February 22, 2016| in Wegner's Writings| by Hal Wegner

Top Ten No. (1) Sequenom, Inc. v. Ariosa Diagnostics, Inc., Supreme Court No. 15A871, remains controversial as a case that could open the door to a merits affirmance and confirmation of the anti-patent rulings in Mayo and Myriad.  To the extent the certioraripetition reprises arguments before the Federal Circuit, certiorari ideally should be denied. See Top Ten Patent Cases (pp. 2-6)(attached).

Playing Russian Roulette with the Patent System:  Denial of certiorari would stop the bleeding, denying the possibility of a merits affirmance.

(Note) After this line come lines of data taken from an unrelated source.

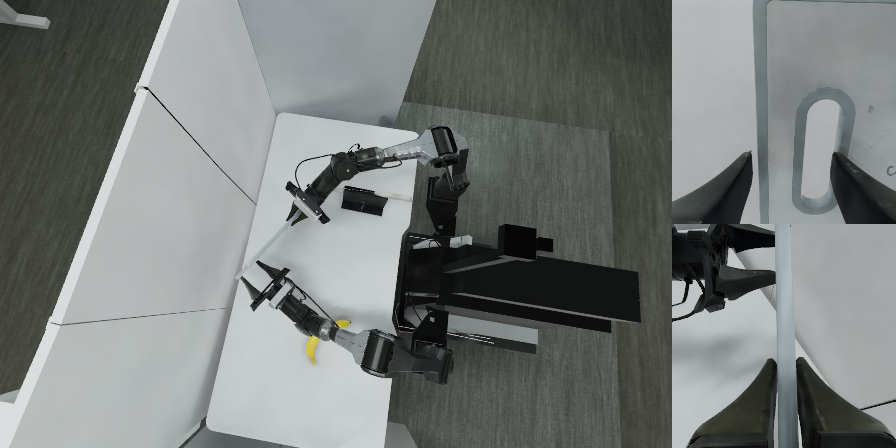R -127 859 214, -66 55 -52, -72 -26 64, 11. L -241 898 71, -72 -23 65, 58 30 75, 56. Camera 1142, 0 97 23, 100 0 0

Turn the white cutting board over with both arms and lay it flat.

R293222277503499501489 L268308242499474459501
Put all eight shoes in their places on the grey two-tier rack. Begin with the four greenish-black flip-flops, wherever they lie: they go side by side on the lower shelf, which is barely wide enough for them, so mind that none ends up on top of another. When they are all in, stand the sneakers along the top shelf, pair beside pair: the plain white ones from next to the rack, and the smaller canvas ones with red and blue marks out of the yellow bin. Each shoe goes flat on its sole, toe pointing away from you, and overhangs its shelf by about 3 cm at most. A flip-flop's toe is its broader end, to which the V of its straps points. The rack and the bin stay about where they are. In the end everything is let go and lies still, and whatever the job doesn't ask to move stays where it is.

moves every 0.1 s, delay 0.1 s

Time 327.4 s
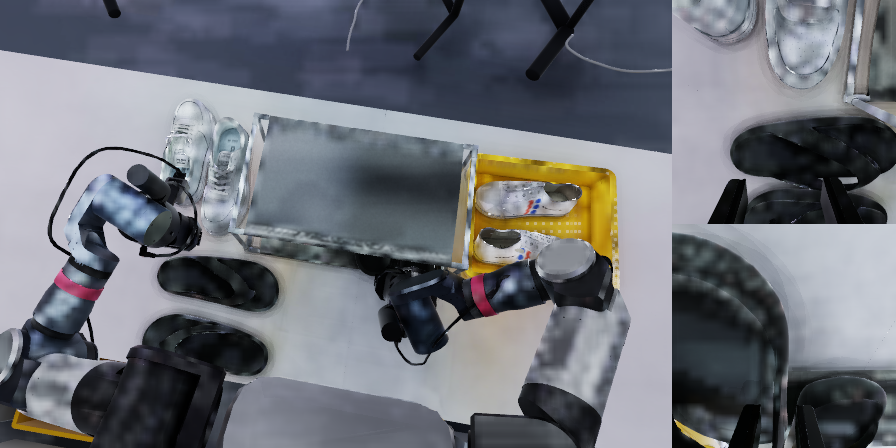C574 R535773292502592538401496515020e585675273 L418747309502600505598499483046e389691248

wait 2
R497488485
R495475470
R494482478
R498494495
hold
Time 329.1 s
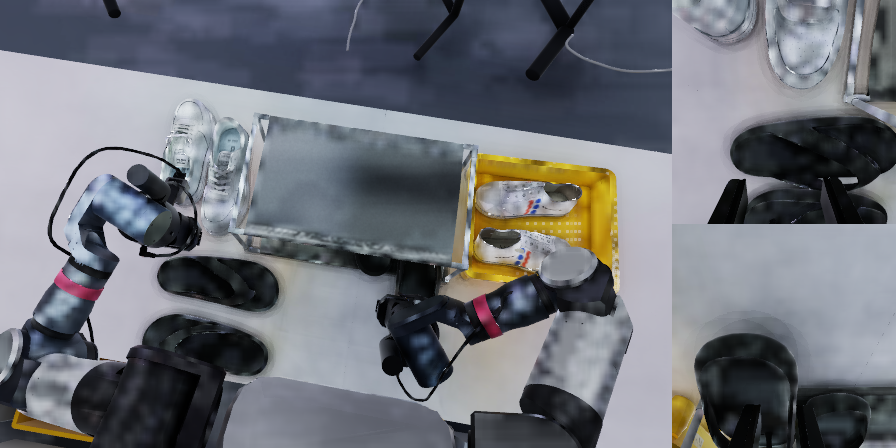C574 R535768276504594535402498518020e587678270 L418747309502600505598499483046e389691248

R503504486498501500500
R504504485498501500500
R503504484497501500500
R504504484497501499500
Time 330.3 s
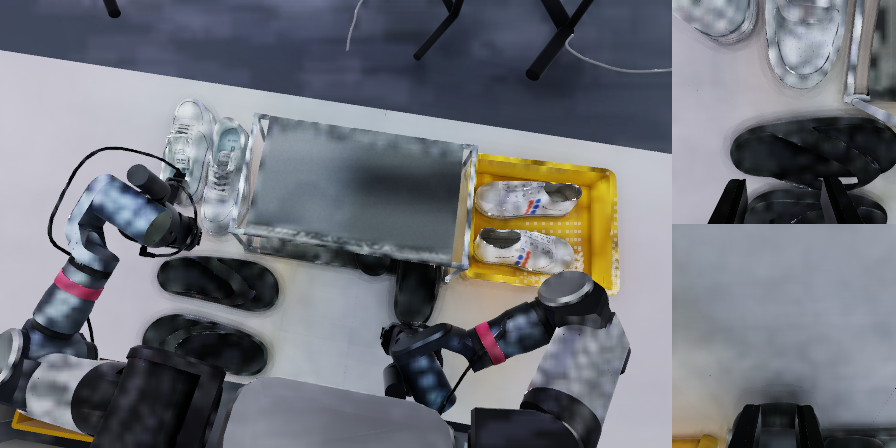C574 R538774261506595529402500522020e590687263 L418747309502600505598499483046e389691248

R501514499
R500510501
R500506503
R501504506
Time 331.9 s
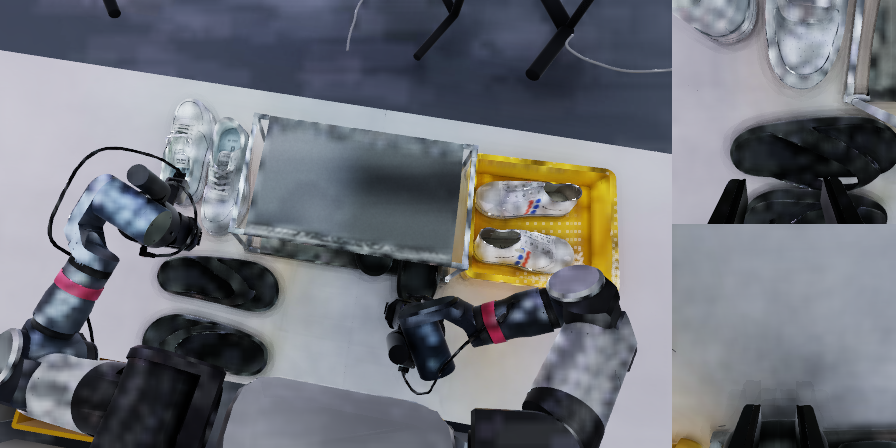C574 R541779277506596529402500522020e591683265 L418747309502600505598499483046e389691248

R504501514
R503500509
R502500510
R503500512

Such denial of certiorari would leave only the less formidable obstacle of gaining reconsideration of the issue in Sequenomthrough an en banc proceeding at the Federal Circuit in some future case with different arguments.

In contrast, grant of certiorari would open the door to a merits affirmance that would further cast in stone the negative rulings in Mayo and Myriad.

Save us from our “Friends”, “Animus curiae”:  To the extent the certiorari petition merely reprises the same line of argument as at the Federal Circuit, amici briefing should be withheld at the certiorari stage. Such briefing would merely publicize petitioner’s case and make it more likely that certiorari would be granted.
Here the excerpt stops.